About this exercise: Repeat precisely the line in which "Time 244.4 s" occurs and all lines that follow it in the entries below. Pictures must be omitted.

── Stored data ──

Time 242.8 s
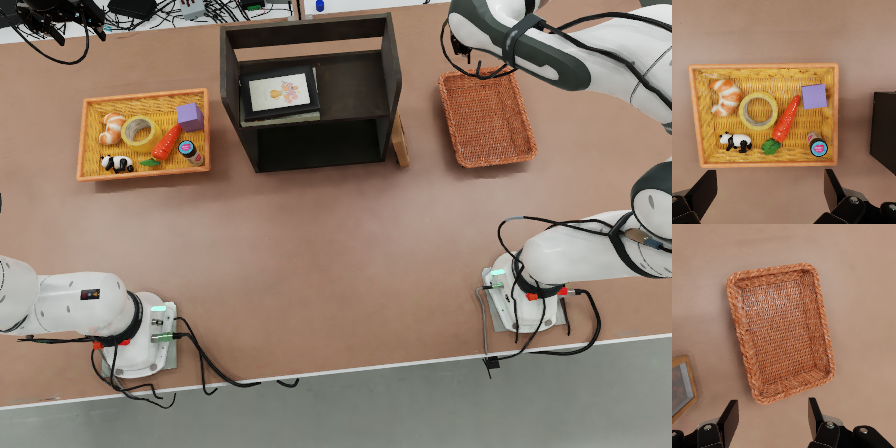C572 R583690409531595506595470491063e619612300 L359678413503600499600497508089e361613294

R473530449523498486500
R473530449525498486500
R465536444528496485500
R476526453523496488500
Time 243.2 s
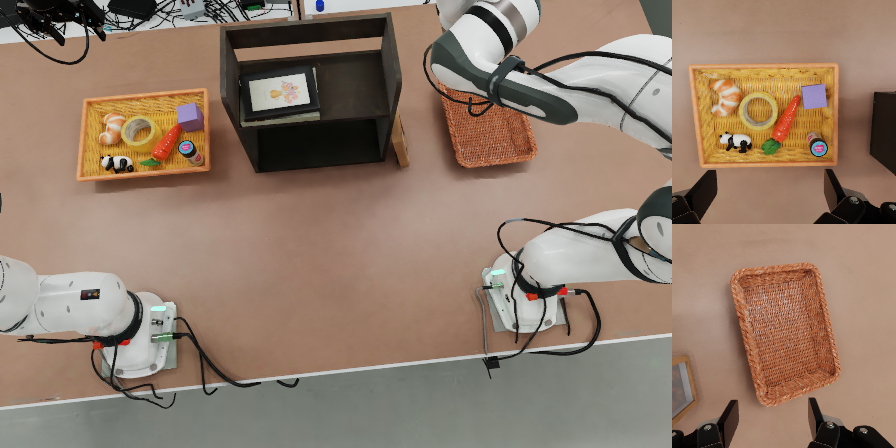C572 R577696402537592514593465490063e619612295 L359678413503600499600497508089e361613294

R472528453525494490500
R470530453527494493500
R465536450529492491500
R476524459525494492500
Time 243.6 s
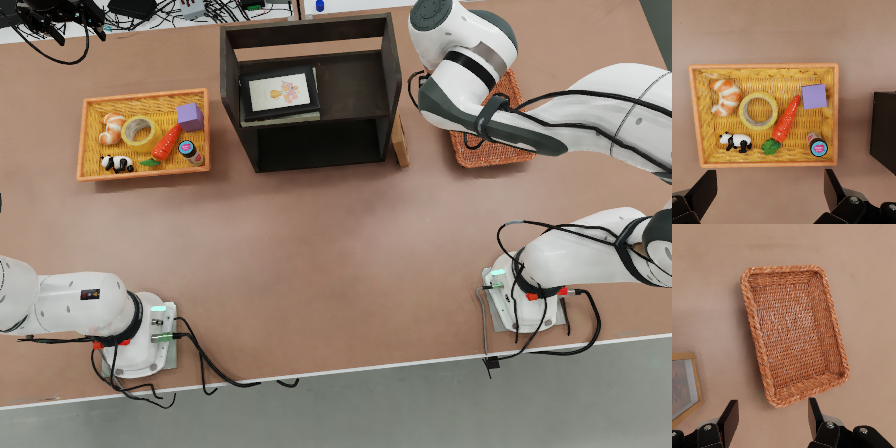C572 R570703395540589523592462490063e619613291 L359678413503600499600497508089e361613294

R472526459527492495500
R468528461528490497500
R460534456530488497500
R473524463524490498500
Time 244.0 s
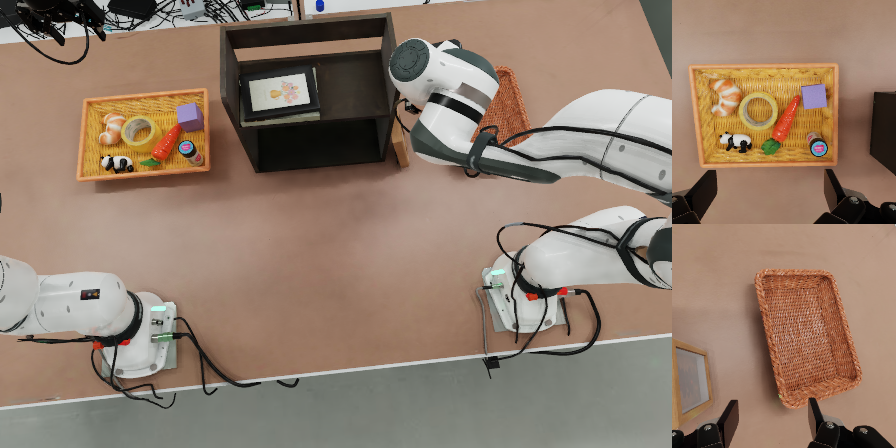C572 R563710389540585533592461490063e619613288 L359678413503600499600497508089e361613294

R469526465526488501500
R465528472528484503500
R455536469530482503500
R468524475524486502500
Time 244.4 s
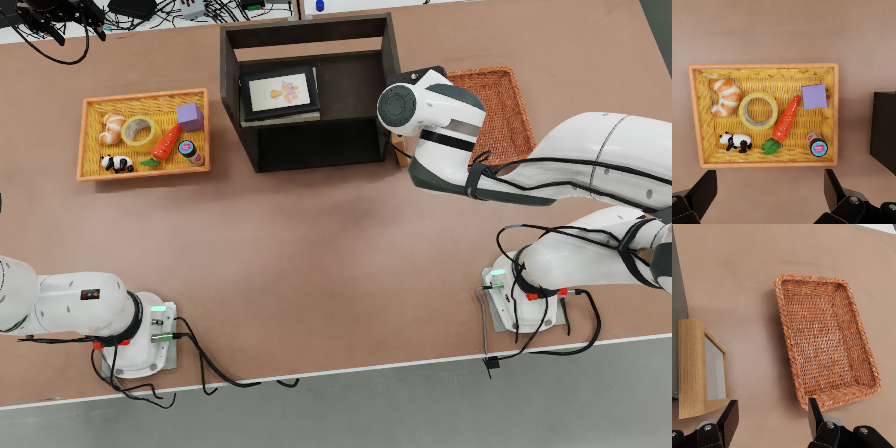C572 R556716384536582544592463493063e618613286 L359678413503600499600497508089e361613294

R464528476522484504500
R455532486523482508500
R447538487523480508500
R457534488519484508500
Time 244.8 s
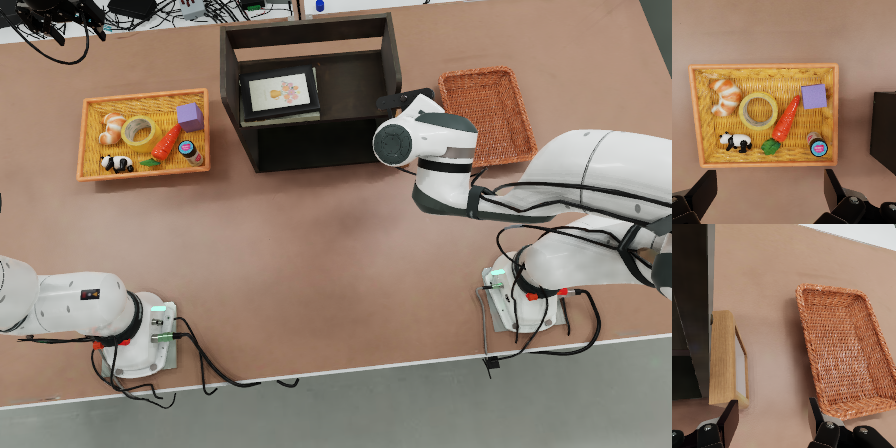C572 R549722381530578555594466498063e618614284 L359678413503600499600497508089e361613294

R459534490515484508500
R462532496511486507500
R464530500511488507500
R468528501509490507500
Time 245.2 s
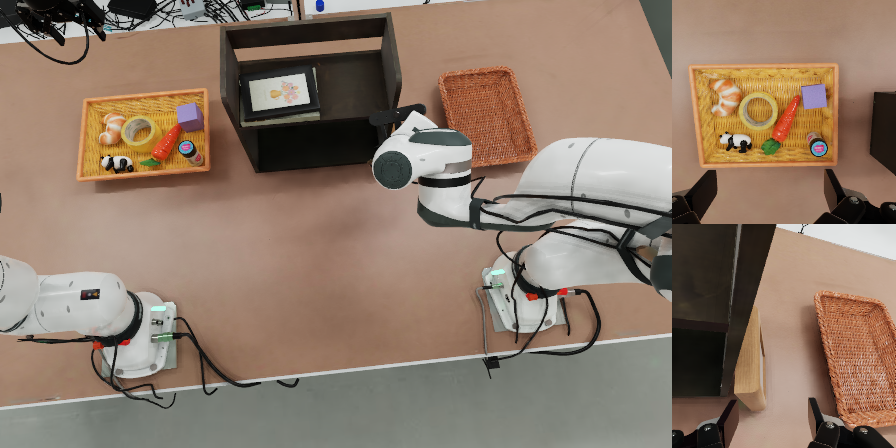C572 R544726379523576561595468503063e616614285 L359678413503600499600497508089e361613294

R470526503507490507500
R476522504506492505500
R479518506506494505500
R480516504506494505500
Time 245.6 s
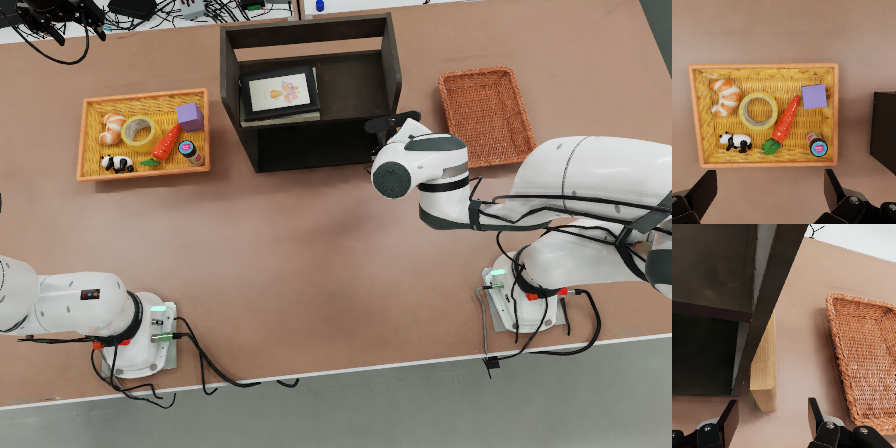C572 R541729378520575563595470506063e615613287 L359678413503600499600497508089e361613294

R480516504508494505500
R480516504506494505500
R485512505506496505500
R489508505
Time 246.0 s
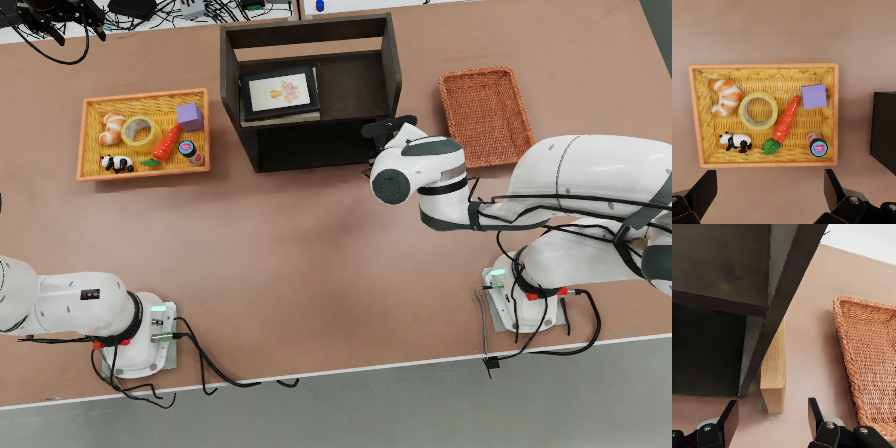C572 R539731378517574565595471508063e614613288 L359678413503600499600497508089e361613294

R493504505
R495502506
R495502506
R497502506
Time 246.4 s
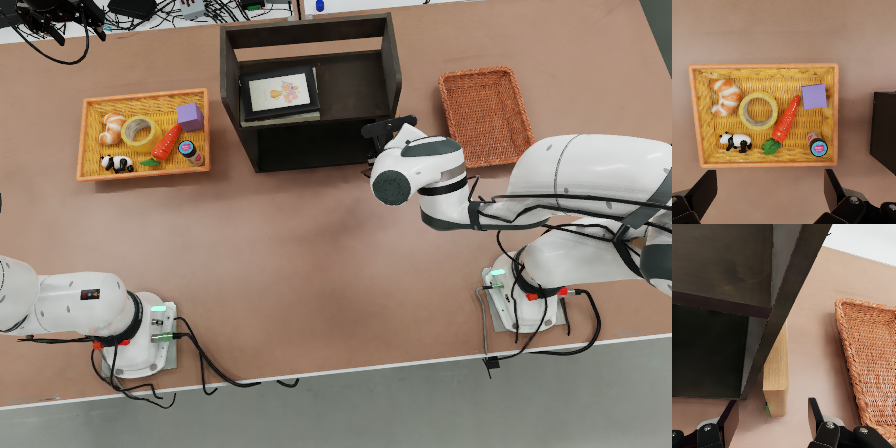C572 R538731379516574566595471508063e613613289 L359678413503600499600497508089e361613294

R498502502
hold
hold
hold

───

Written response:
Time 244.4 s
C572 R556716384536582544592463493063e618613286 L359678413503600499600497508089e361613294

R464528476522484504500
R455532486523482508500
R447538487523480508500
R457534488519484508500
Time 244.8 s
C572 R549722381530578555594466498063e618614284 L359678413503600499600497508089e361613294

R459534490515484508500
R462532496511486507500
R464530500511488507500
R468528501509490507500
Time 245.2 s
C572 R544726379523576561595468503063e616614285 L359678413503600499600497508089e361613294

R470526503507490507500
R476522504506492505500
R479518506506494505500
R480516504506494505500
Time 245.6 s
C572 R541729378520575563595470506063e615613287 L359678413503600499600497508089e361613294

R480516504508494505500
R480516504506494505500
R485512505506496505500
R489508505
Time 246.0 s
C572 R539731378517574565595471508063e614613288 L359678413503600499600497508089e361613294

R493504505
R495502506
R495502506
R497502506
Time 246.4 s
C572 R538731379516574566595471508063e613613289 L359678413503600499600497508089e361613294

R498502502
hold
hold
hold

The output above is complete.